GEOMETRYUnit 3
APPENDIX 3B
Name ______Date: ______Block: ______
PERFORMANCE TASK 1
Geometry Unit 3 – Lines and Their Relationships (no rubric)
1. Open a new sketch.
2. Set your preference measures.
Point/Click on Edit.
Scroll down and point/click on PREFERENCES.
Change degrees to units, change Distance to Tenths, change Slope.. to Tenths, and be sure to click the box for NEW SKETCHES.
Point/Click on OK.
3. Construct:
Using your LINE tool, construct a line near the top of your screen.
Click on a white part of the screen.
Using your POINT tool, construct a point somewhere below your line, leaving about an inch or two of space in between.
Using your arrow tool, click on the point and the line.
Go to CONSTRUCT and choose Parallel Lines.
4. Investigate:
Using your arrow tool, click on a white part of the screen.
Click on either one of the lines and holding down your mouse, move the line. Click on one of the points on the first line and move your mouse.
What do you notice about the two lines as you move the mouse? Explain what you think is happening.
5. Measure and Compare:
Click on a white part of the screen to deselect everything.
Click on one of the parallel lines, go to Measure and choose Slope.
Click on a white part of the screen, and then measure the slope of the second line.
What do you notice about the slopes of the two lines? Explain why.
6. Construct:
Draw a segment that intersects both parallel lines.
This segment is called a TRANSVERSAL…based on what you see, explain what you think a TRANSVERSAL is.
K. Greenhaus ©2006
APPENDIX 3B
Using your arrow tool, select the segment and ONE of the parallel lines.
Go to Construct and choose Intersection.
Click on a white part of the screen, and then select the segment and the OTHER line.
Go to Construct and choose Intersection.
Using your point tool, construct points on each of the parallel lines so that you have a point on each line on EITHER side of the transversal segment.
Using the ‘A’ tool, click on the points and label them. Make sure to start with the top line, clicking on the points from left to right. Points should be labeled A, B, C (top line), and D, E, F (bottom line).

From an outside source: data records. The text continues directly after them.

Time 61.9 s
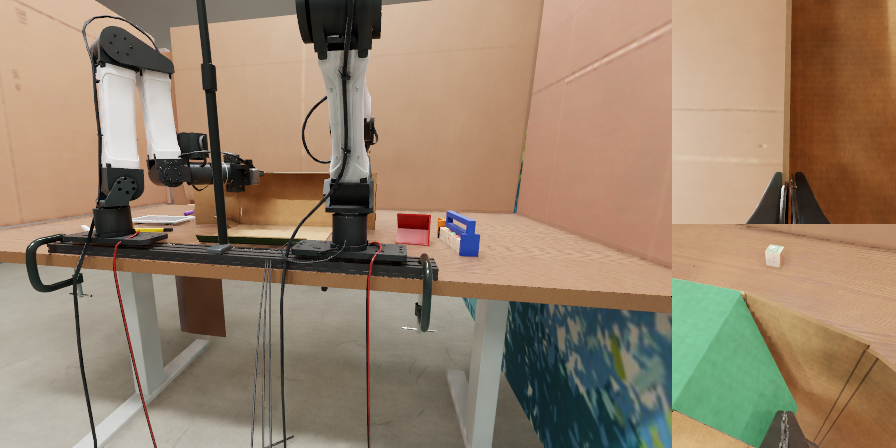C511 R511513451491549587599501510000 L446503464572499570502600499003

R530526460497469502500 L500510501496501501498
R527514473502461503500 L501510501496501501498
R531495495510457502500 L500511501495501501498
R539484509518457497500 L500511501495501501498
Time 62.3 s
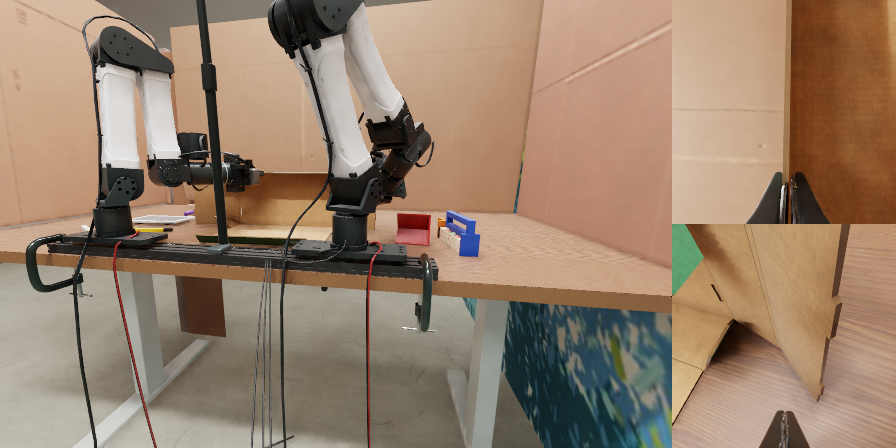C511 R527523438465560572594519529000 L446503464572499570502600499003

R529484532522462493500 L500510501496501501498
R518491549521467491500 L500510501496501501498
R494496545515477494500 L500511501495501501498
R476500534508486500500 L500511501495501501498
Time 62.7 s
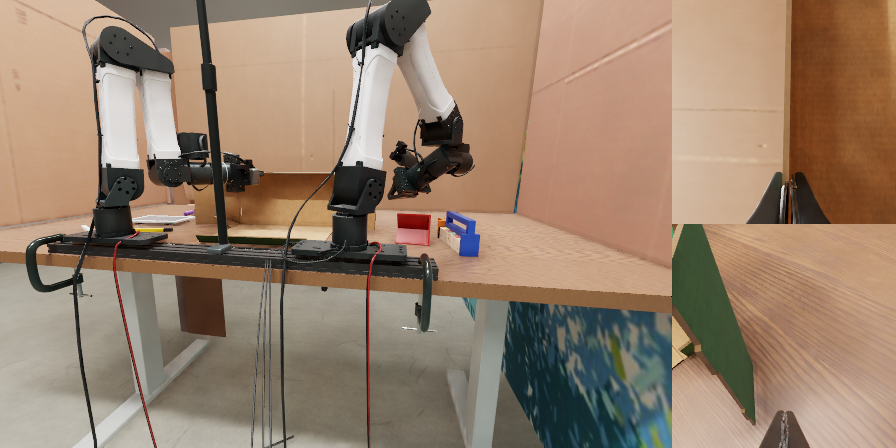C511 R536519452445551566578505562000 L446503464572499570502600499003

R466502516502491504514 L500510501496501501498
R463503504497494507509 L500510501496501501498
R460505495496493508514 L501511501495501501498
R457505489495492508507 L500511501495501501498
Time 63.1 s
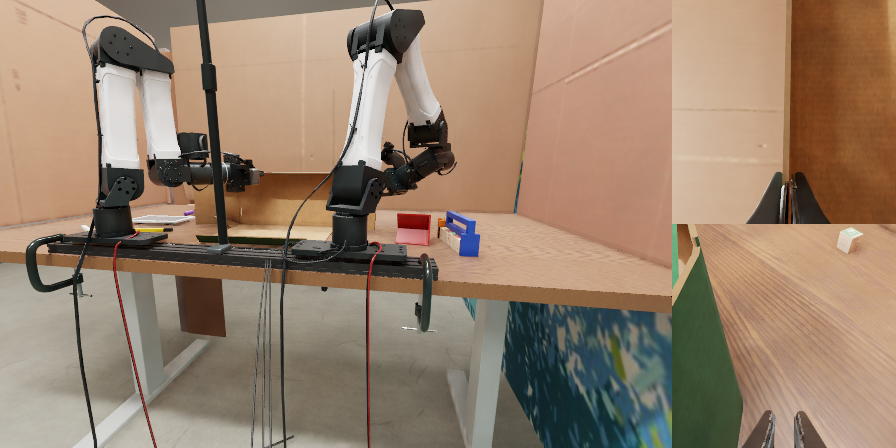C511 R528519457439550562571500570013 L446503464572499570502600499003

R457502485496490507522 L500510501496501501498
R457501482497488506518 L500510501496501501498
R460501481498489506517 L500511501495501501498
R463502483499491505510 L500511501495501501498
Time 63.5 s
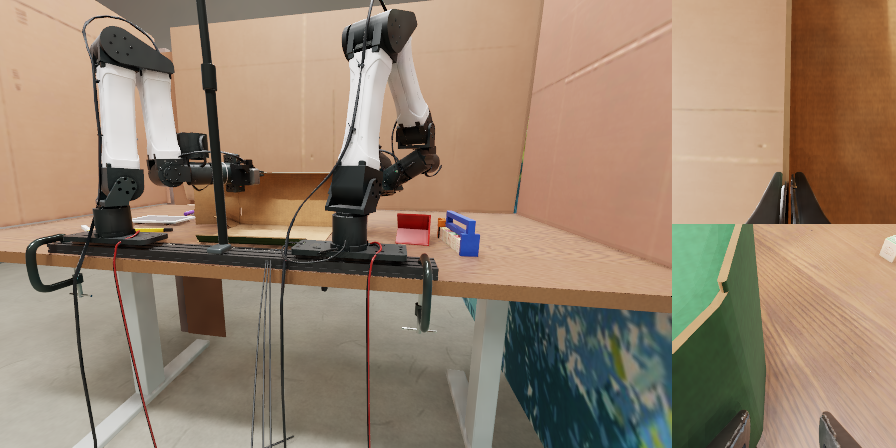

Label the endpoints of your segment G and H.
- Measure all the angles:
Using the arrow tool, measure all the angles created (total of 8). Remember, to measure an angle, click on the three points that make the angle, making sure the VERTEX is the SECOND point you click on.
Example: To measure <ABG, click on point A, then point B (vertex0, then point G using your arrow tool, then go to Measure and choose Angle.
Measure all 8 angles and using your arrow tool, move each angle measure near the angle it actually measures.
What do you notice about the angle measure?
- Investigate:
Click on a white space on the screen.
Using your arrow tool, click on either point H or point G and move the transversal. Notice what happens to the angle measures.
Click on the lines or points on the line and move the parallel lines. Notice what happens to the angle measures.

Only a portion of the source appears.